No quise, por tanto, dedicar esos momentos liminares al viejo juego de hacerme buenos propósitos –que luego quedan en lo que mis mayores llaman “agua de borrajas”– sino a recordar quién y cómo he sido. Sin negativismos destructivos, sin ni siquiera críticas constructivas; evitando los manidos planteamientos de cambio: simplemente una mirada cariñosa hacia atrás. Y nada más.
Le dije en silencio a 2008 cuánto lo echaría de menos y le confesé que, aunque nunca se lo reconocí, lo había amado intensamente de vez en cuando. Y que, si de algo me arrepentía, era de no haberlo estrujado en cada uno de sus momentos junto a mi pecho y haberlo vivido como él seguro que me habría dejado. 
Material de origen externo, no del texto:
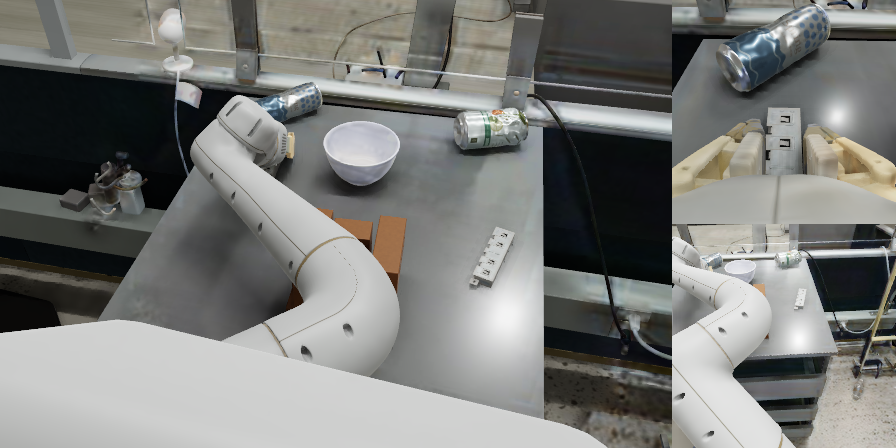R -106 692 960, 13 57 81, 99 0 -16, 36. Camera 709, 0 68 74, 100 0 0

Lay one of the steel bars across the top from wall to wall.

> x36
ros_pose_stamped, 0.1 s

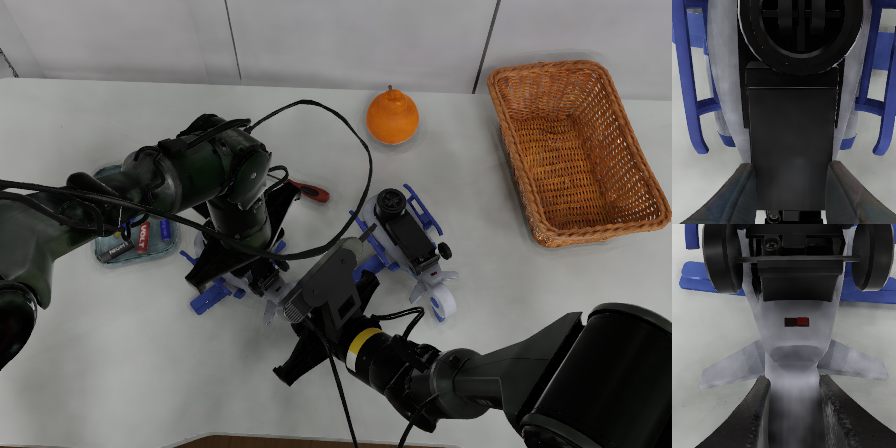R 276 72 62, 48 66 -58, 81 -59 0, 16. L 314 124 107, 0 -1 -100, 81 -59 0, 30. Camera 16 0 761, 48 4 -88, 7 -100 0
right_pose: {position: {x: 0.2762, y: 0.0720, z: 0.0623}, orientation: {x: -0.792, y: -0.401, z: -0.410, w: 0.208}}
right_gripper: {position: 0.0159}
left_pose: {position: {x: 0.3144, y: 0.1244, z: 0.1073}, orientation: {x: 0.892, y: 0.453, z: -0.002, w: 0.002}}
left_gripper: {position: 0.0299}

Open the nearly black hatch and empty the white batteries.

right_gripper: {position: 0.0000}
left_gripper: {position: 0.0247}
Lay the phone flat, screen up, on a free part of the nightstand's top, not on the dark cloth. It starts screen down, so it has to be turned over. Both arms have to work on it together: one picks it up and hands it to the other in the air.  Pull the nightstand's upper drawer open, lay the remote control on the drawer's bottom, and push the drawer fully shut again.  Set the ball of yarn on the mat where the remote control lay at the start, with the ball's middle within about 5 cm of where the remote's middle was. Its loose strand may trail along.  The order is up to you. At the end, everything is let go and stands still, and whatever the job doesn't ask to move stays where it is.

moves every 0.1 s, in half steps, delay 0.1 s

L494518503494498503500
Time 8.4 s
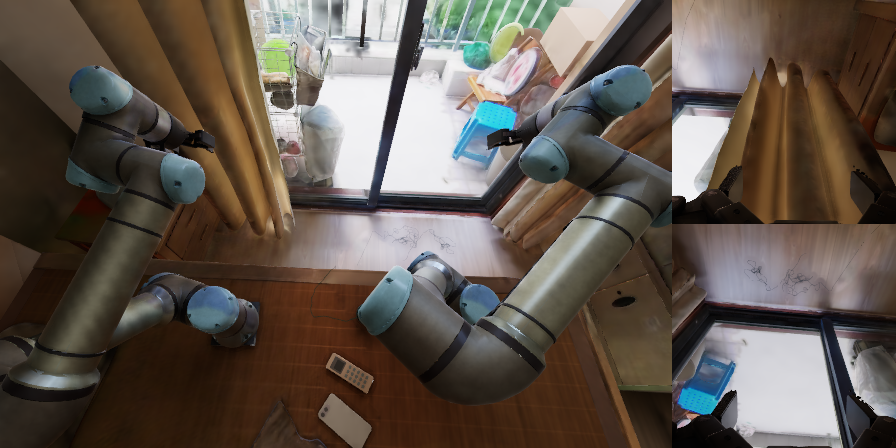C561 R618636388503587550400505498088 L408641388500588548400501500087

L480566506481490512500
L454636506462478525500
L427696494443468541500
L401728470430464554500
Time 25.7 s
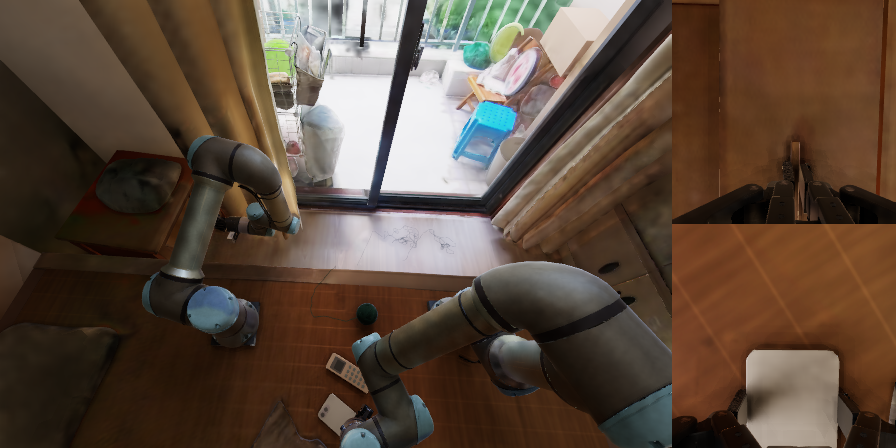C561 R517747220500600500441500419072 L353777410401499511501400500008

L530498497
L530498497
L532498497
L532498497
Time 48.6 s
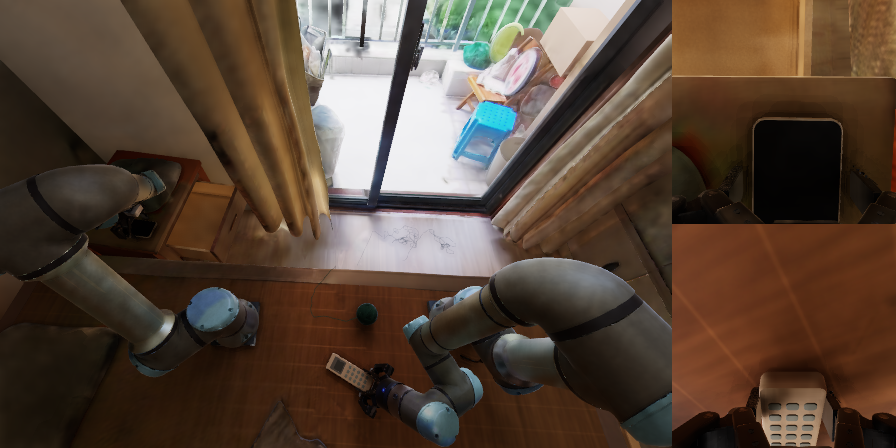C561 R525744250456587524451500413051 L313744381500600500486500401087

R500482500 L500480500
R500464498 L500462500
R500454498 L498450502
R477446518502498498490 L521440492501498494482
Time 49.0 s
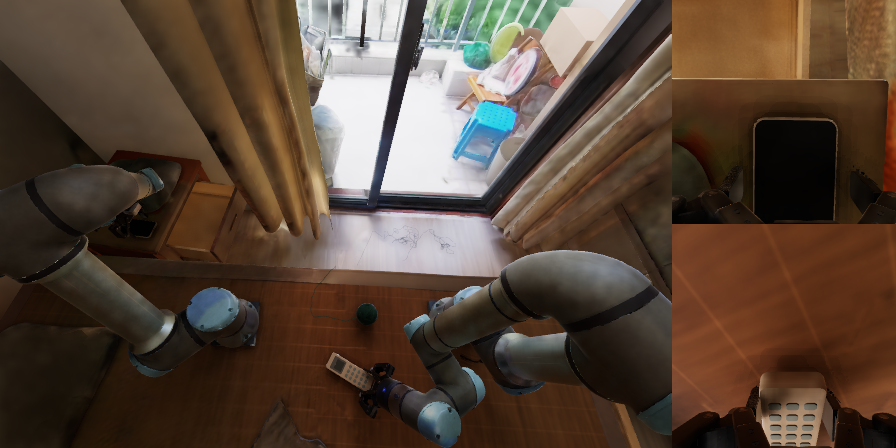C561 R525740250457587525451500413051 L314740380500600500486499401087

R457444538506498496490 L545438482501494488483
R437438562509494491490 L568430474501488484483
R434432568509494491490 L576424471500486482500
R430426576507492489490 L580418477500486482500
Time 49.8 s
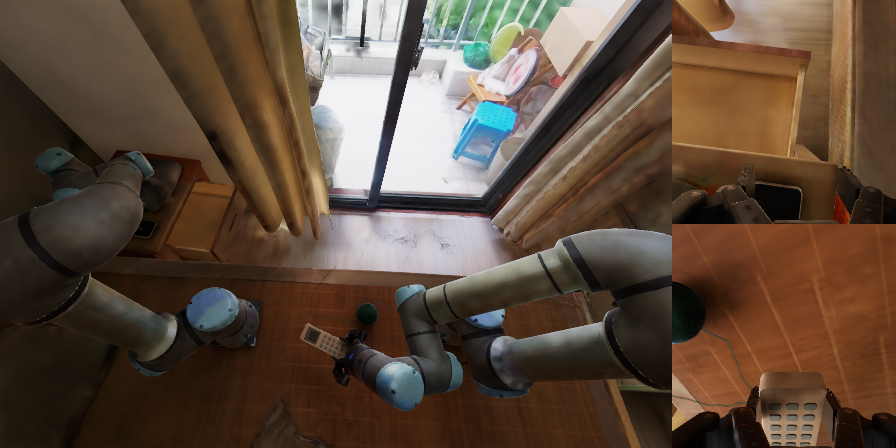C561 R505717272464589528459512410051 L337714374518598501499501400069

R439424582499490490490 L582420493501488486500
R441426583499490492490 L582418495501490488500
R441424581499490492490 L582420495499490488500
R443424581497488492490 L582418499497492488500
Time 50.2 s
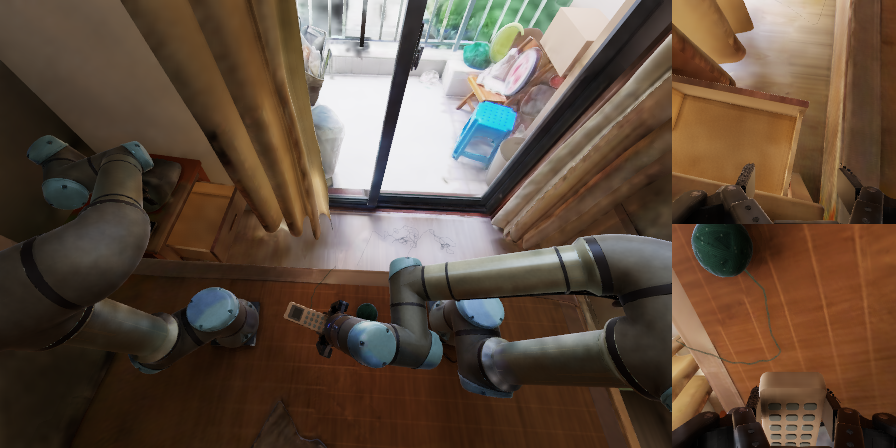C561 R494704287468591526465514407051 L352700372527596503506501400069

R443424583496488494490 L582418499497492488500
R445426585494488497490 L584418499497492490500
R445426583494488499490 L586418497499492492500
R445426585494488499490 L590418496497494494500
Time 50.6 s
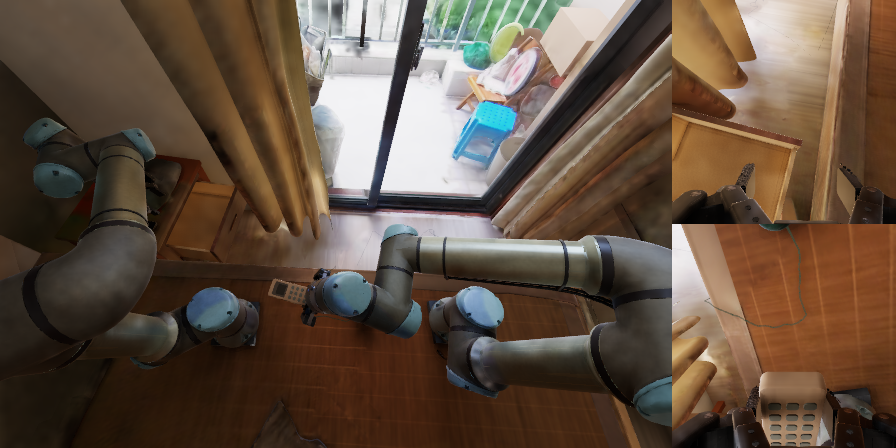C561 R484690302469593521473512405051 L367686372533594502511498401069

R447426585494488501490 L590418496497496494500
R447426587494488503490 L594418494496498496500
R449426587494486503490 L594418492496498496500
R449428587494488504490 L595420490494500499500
Le agradecí cada una de las miradas cómplices que tuvieron para mí mis hijas, las bromas con mi hijo, la presencia a mi lado de mi mujer, las conversaciones o los paisajes compartidos con los más cercanos, esas pocas botellas de vino acompañando los platos más dispares cargados de amor, las siempre tumultuosas reuniones familiares, las llamadas  telefónicas para no decir nada a mis padres, todo lo que aprendí, todo lo que llegué a olvidar, las personas que se fueron haciendo un hueco en mi ser, las que me han permitido seguir anidando en sus corazones, las pocas cosas que he escrito, las muchas que he dejado de escribir, esa caligrafía que me hizo un rato feliz, las hojas –verdes, ocres, rojizas– en las ramas de los árboles o en el suelo, el ruido sublime del agua, el vuelo de una rapaz, el canto de un canario, los azules del cielo, las músicas nuevas y las de siempre... hasta las discusiones y los enfados, con los demás, pero sobre todo conmigo mismo, fueron motivos para darle las gracias. 
Dicen los entendidos en la vida del más allá que cuando uno muere, lo primero que se ve es como un túnel, al final del cual hay una luz, y que, en unos pocos segundos pasa ante uno toda la vida. 
Sin llegar a tanto, algo parecido fue lo que yo viví anoche, aunque referido sólo a un año. No dije nada a quienes había a mi alrededor (mi fama de tipo raro hubiera crecido exponencialmente) pero los últimos minutos los dediqué a despedirme tiernamente de 2008. Por él brindé en lo más profundo y, aunque cuando terminaron de sonar las campanadas repetí una y otra vez entre abrazos aquello tan manido de “Feliz 2009”, tardé aún un tiempo en relajarme emocionalmente y saludar al nuevo retoño aunque, he de reconocerlo, un poco distante y frío, como diciéndole: “aún no nos conocemos, así que... a ver cómo te comportas que yo ya no estoy para hostias”.
Agradecido a todas, y a todos, por vuestra presencia en mi vida a lo largo de 2008, ¡un brindis! y, ahora sí, feliz año nuevo.